NASA, the National Aeronautics and Space Administration, was said today to be contemplating preparing plans to send a manned mission to Klingon. News of the agency’s brainstorm to venture where no man has gone before was leaked onto a blog devoted to the achievements of actor Michael Braveheart, who portrayed a Klingon officer throughout several generations of the television franchise Star Trek.
Like darkness in a New York black out, word spread throughout the world Trekky community that interviews would soon be conducted at the Johnson Space Center near Houston, Texas for a translator to accompany the mission’s medical officer. “I’m a doctor, not a babel fish,” the team physician was rumored to have griped at administrators when it was suggested he learn to speak Klingon.
Applicants from around the globe packed hotels and RV parks in and around the originally Quaker community of Friendswood, across Interstate 45 from Mission Control. In Hollywood, California the crowds were worse. Lines three deep stretched all the way around Paramount Pictures inner city studio lot.
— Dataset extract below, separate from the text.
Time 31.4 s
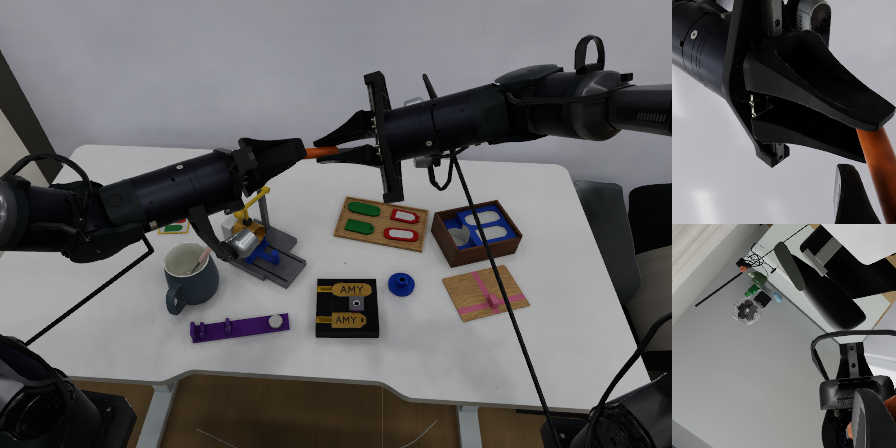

There were complaints from some people about a guy named Nathan, who kept exclaiming he should get picked because, “I am ruggedly handsome,” and elbowing his way to the front, as if that were a reason.
“We are under attack!” wailed long time Star Trek casting director Junie Lowry-Johnson. Their accents “and the smells,” she moaned, were running thicker than most candidates’ scotch-taped horn rimmed glasses.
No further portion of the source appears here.